The list above is not exhaustive and you could debate the pros and cons of each of those issues for a really long time. But the fundamental principle at the heart of all of these issues is going to be the Government’s outlook towards data itself. And that has been a subject of concern.
Over the last few years in tech policy, one thing has been clear. There is a strong tendency within the Government to view the data as a national asset, akin to say, the Indian Railways. This has been an inherent line of reasoning in multiple draft and actual policies. Former Foreign Secretary said something similar in a G20 summit last year in a G20 summit, claiming that data is a new form of wealth.

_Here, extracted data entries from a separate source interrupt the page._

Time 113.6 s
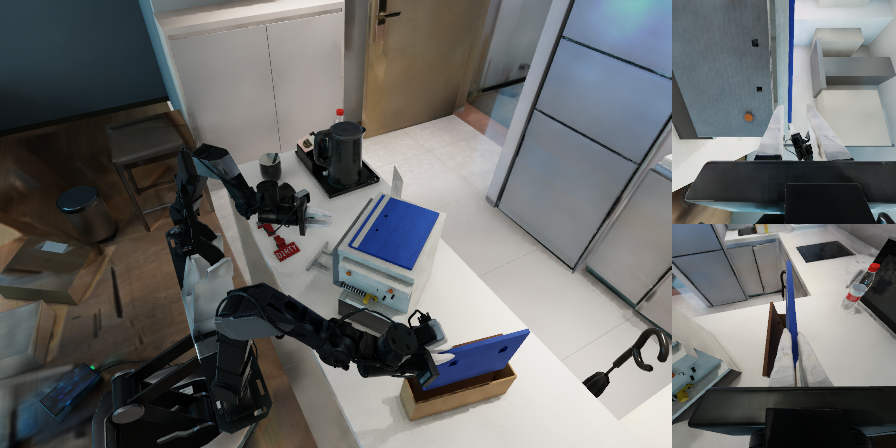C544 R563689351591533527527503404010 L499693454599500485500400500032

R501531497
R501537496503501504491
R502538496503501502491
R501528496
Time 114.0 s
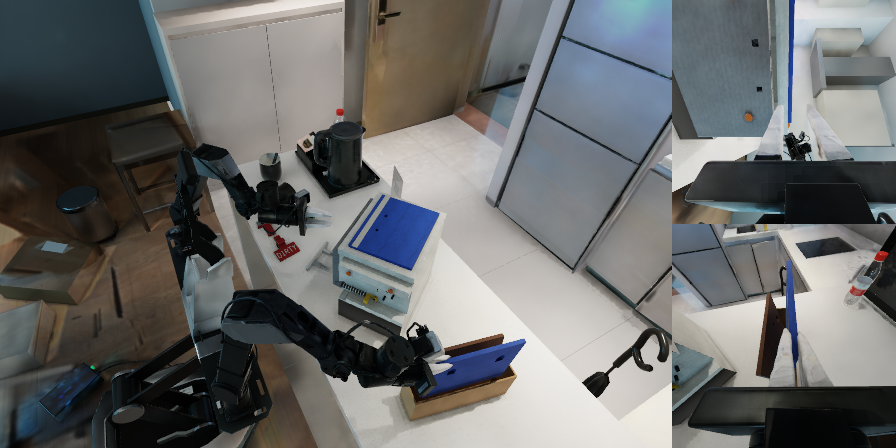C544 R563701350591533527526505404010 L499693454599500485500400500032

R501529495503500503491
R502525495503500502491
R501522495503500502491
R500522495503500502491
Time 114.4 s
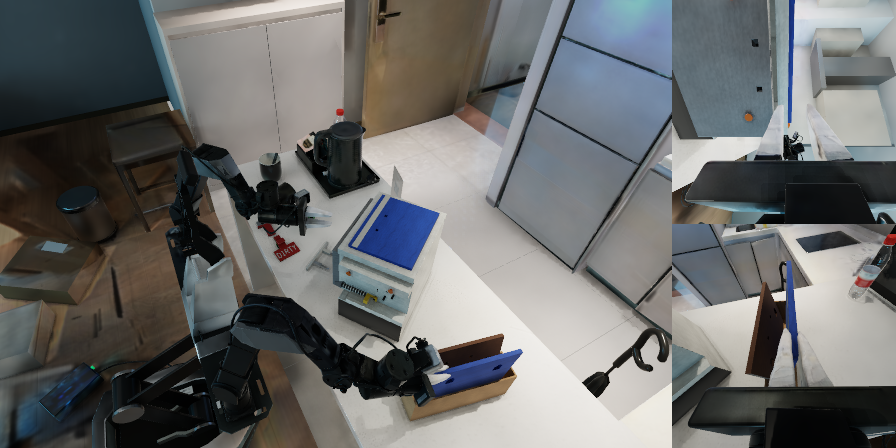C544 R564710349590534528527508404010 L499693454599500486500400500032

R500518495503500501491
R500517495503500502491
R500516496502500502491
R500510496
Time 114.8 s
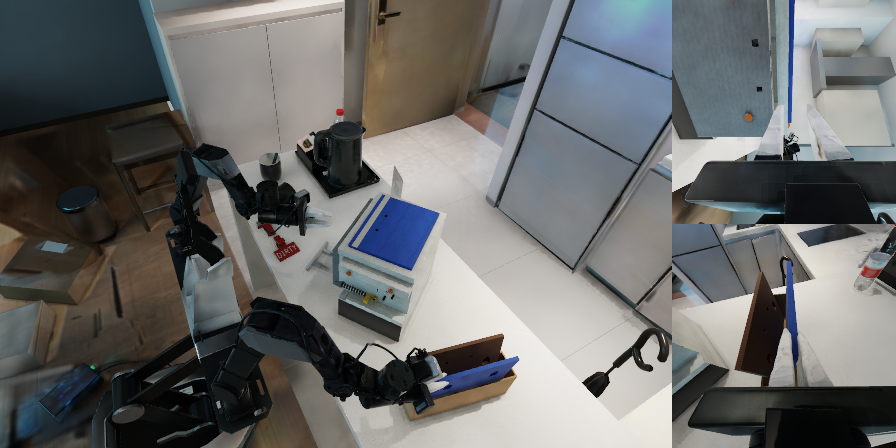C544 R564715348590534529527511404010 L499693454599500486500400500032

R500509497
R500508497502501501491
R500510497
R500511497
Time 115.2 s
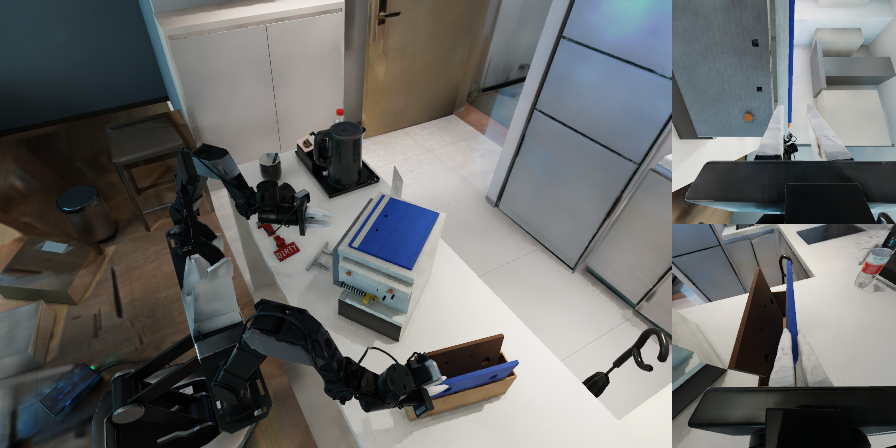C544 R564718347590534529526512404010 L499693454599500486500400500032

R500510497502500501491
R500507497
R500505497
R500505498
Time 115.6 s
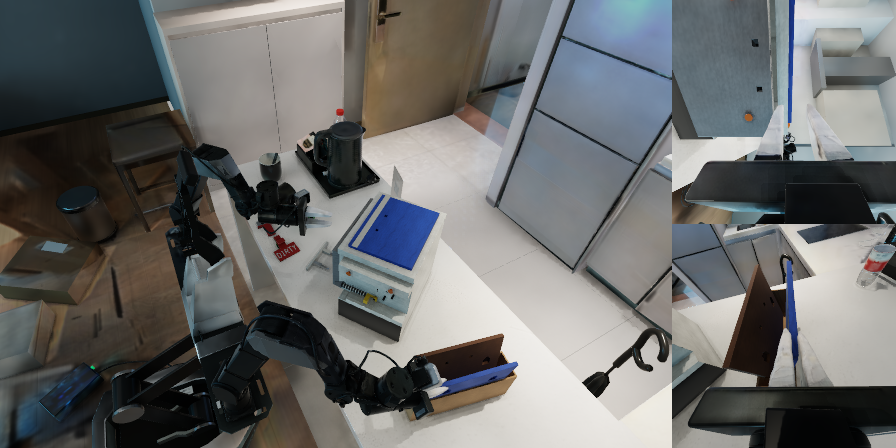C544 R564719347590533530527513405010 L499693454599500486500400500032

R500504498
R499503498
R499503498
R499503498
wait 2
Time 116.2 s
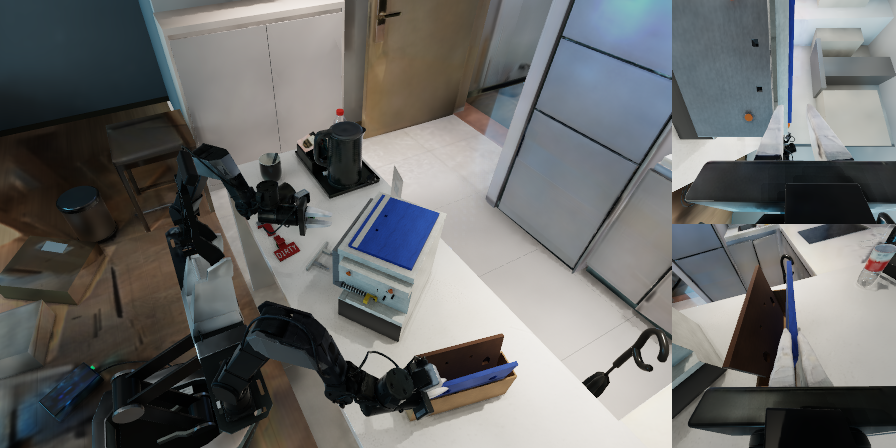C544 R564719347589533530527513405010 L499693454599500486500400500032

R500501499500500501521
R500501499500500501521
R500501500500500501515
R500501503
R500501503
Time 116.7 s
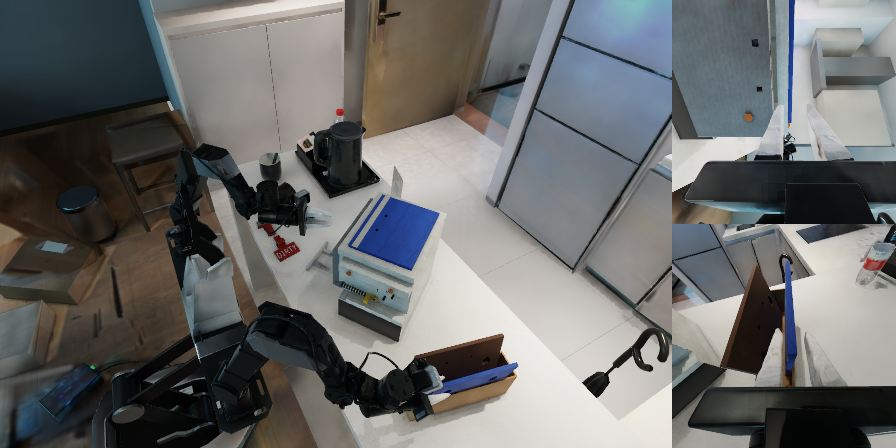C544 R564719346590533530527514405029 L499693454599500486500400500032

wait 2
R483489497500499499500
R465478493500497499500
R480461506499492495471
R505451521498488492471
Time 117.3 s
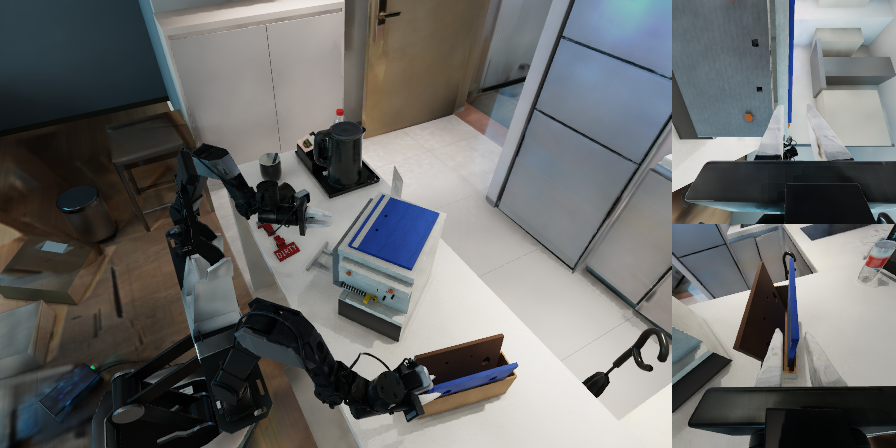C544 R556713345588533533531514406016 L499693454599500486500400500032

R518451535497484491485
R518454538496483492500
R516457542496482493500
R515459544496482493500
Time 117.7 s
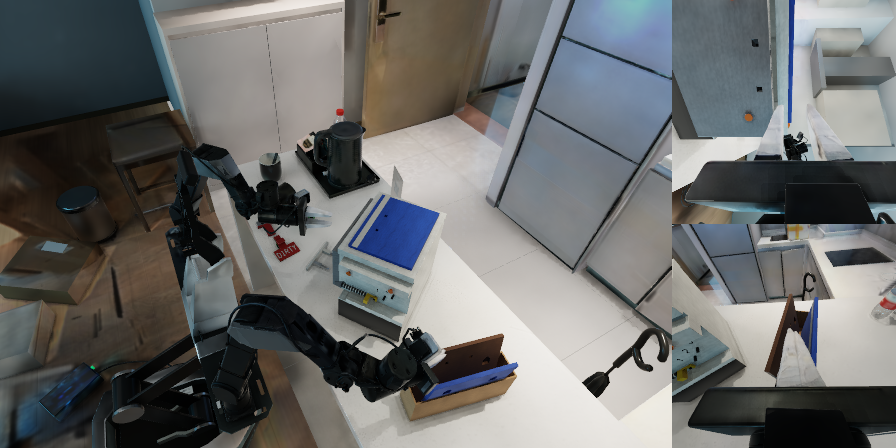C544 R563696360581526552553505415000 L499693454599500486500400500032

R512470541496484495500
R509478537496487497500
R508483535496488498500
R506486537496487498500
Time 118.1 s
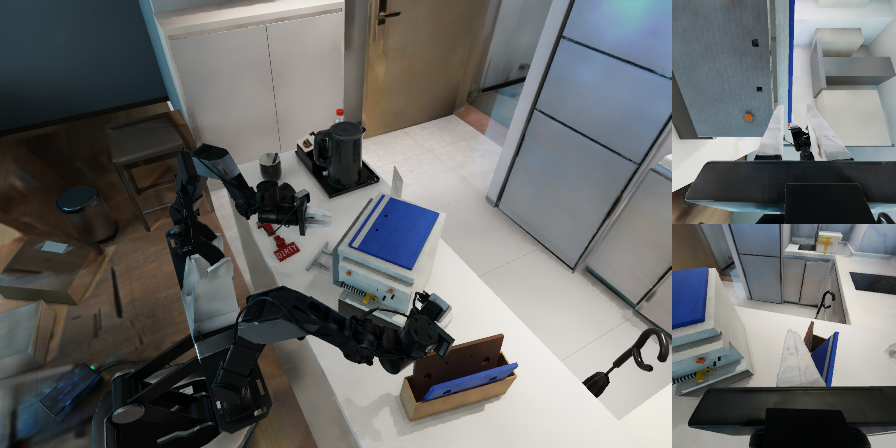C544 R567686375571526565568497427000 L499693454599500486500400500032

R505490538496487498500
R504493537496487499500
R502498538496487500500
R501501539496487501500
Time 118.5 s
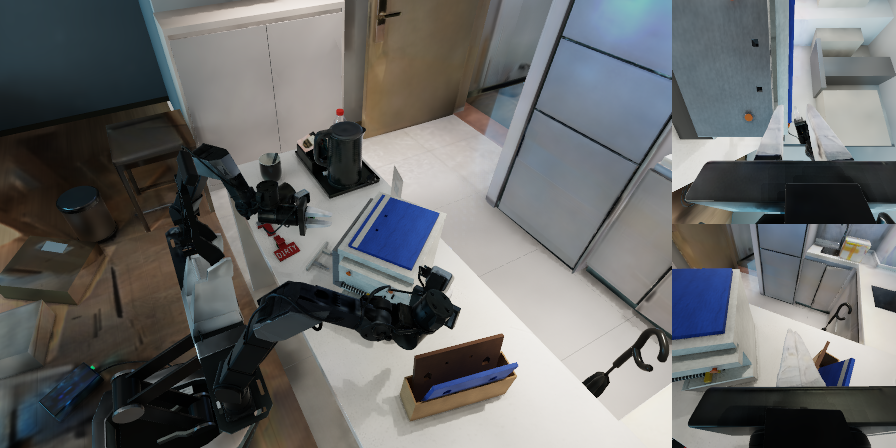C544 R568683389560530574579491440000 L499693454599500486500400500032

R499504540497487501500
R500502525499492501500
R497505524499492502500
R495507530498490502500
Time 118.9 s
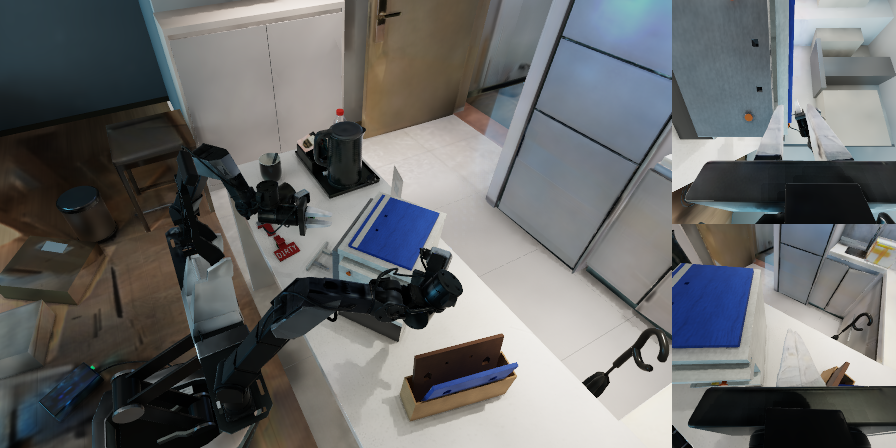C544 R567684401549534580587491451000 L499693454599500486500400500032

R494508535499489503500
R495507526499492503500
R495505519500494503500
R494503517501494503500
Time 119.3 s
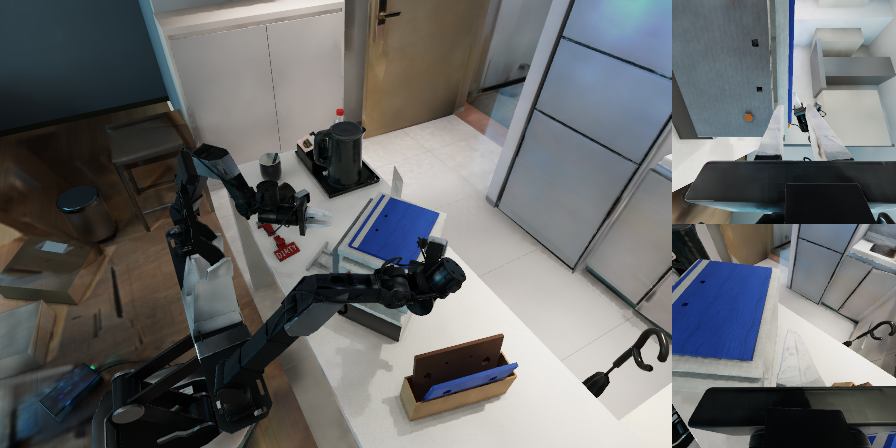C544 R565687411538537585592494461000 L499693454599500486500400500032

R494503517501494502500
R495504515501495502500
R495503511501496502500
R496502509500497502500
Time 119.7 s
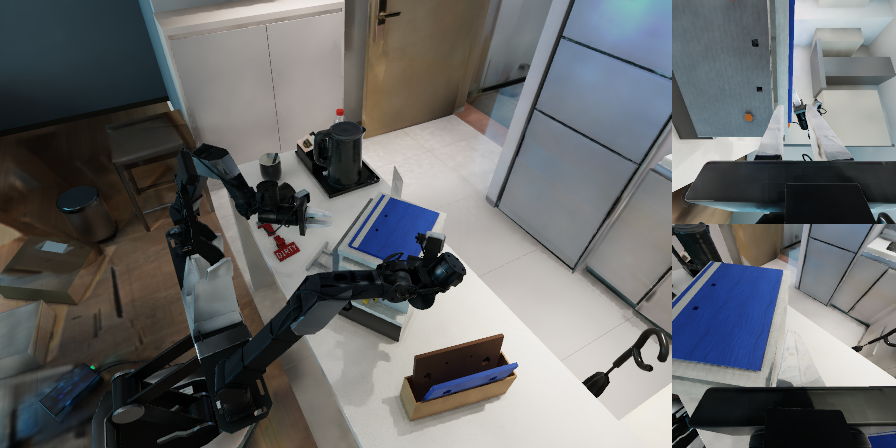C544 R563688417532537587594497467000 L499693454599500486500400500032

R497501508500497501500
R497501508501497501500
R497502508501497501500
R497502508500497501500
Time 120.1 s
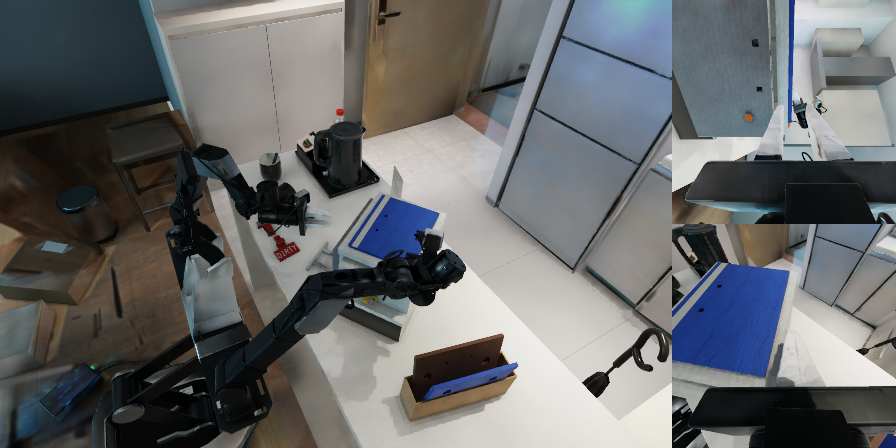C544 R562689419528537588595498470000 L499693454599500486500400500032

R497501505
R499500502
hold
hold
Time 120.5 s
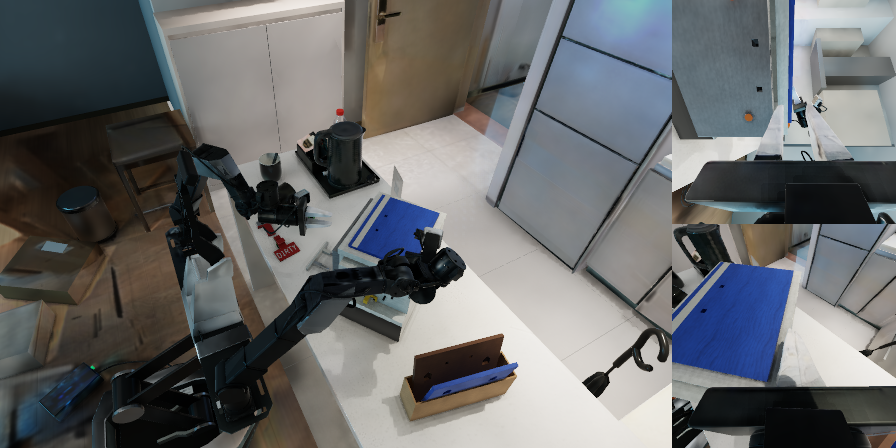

The idea broadly is that data is the new oil (an analogy that I am not a fan of). Thanks to our large population size, India generates a lot of data. Hence, that data must be protected, controlled, and utilised by Indian companies for our development.
But data is fundamentally different from wealth. In one of my conversations with Anupam Manur (economist and professor at Takshashila) when we equate something ephemeral and intangible to a physical tangible good, we tend to think of it in qualities ascribed to the latter. Therefore, we must guard our wealth, store it, etc, when none of that may apply to data. But a lot of value that is derived from data is because it is shared, and that too at lightning speeds. That’s a key reason why technology has evolved into a multi-trillion dollar global industry.
But these analogies matter and can end up dictating policy. So when a wealth-based understanding of data is coupled with a move to protect domestic E-commerce, it can be a dangerous cocktail. It is from this understanding of data that we are likely to get mandates to localise, broad provisions to access commercially useful data, and generally aspects that hurt any foreign competition.
All of this is going to be done under a guise of creating jobs, providing opportunity to the Indian e-commerce ecosystem and so on. But these are grounds that can be contested. You could make the argument that it might be better to not have localisation because data centres consume a disproportionate amount of resources without actually providing a significant number of jobs, or that where companies set up data centres should be based on market forces, or that it is better to keep our local industry competitive rather than altering the playing field in their favour.
But to validate any of these arguments, we need a coherent problem statement, options of policy alternatives, and projected outcomes. None of which have been presented to the public during any stage of the process. We do not know the reasoning that guides this process, and the data which supports this.
The upcoming draft of the e-commerce policy also talks about providing the Government the right to ‘Commercially viable/useful’ information on the grounds of not just law enforcement, but also industry development. This is a troubling position to be in. Especially since this new E-commerce policy is going to have a wide mandate. Since E-commerce is such a broad term, this is going to apply from something as fundamental as advertising, to companies like Amazon and Netflix.
At the risk of using a poor analogy, when the stakes are this high, it is not a good idea to be driving without headlights. There is every chance that the draft e-commerce policy, and the final version, are going to treat data as national wealth. It is hard to tell whether this outlook exists because data is hard to control or whether we do not understand how to use it perfectly. In either case, the need of the hour is to have publicly available cost-benefit analysis to explain why each of these decisions are taken this way. The absence of which might lead to giving up our chance to reach Digital India in a timely manner.